The arm64 bpf JIT currently supports attaching the trampoline to functions with <= 8 arguments. This is because up to 8 arguments can be passed in registers r0-r7. If there are more than 8 arguments then the 9th and later arguments are passed on the stack, with SP pointing to the first stacked argument. See aapcs64[1] for more details.
Add the support of storing and restoring arguments passed on the stack to the arm64 bpf trampoline. This will allow attaching the trampoline to functions that take 12 arguments.

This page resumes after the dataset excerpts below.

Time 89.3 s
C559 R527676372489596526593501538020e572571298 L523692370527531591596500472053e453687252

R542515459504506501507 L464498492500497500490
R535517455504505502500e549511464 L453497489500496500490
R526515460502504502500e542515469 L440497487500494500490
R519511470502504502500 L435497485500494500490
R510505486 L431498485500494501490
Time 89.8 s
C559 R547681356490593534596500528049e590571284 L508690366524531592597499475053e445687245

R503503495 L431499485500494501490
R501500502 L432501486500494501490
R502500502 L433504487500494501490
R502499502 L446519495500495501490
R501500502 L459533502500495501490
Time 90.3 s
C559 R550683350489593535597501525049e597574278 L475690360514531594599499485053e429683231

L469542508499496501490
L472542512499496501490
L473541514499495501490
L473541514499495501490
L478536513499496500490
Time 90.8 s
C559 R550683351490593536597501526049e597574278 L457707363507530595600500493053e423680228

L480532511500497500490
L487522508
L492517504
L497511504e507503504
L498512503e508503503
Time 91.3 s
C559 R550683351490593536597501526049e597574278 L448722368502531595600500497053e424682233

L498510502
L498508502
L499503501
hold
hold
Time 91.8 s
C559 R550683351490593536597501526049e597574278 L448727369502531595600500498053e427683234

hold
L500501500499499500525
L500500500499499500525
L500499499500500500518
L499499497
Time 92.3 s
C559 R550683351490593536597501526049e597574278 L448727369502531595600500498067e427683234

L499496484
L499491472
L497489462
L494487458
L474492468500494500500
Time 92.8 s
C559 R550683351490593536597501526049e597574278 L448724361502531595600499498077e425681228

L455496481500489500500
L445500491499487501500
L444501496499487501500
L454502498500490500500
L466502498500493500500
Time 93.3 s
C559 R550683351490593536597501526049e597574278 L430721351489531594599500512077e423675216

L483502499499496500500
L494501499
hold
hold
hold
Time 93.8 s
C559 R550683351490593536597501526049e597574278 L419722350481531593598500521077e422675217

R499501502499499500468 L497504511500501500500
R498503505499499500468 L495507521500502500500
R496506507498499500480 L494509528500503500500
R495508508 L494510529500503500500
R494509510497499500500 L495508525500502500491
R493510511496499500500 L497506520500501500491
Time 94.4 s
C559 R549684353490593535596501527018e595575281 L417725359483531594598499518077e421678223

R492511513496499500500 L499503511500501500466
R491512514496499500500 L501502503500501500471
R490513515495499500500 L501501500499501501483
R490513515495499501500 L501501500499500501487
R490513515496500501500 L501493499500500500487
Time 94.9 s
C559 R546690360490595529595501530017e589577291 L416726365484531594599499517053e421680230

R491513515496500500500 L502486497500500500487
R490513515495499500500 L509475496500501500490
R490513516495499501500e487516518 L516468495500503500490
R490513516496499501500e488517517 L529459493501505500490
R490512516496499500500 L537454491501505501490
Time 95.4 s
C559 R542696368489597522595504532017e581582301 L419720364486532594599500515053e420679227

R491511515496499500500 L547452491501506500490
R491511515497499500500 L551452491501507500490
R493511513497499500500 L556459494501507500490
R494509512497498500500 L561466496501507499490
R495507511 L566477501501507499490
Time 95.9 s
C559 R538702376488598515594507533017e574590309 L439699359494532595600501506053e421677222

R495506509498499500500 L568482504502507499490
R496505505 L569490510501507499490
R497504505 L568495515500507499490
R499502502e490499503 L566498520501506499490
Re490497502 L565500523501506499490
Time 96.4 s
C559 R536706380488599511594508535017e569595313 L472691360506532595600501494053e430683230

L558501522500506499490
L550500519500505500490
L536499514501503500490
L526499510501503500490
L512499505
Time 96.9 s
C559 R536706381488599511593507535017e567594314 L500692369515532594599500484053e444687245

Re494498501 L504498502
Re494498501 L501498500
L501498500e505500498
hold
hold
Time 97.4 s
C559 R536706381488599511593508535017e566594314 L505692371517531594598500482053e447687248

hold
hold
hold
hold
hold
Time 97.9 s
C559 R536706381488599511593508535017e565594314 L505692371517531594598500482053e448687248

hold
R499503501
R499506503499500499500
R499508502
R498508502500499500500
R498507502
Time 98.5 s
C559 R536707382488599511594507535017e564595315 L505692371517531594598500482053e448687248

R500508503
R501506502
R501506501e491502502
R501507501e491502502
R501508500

[1] https://github.com/ARM-software/abi-aa/blob/main/aapcs64/aapcs64.rst#paramet...
Signed-off-by: Puranjay Mohan puranjay@kernel.org --- arch/arm64/net/bpf_jit_comp.c | 113 +++++++++++++------ tools/testing/selftests/bpf/DENYLIST.aarch64 | 2 - 2 files changed, 81 insertions(+), 34 deletions(-)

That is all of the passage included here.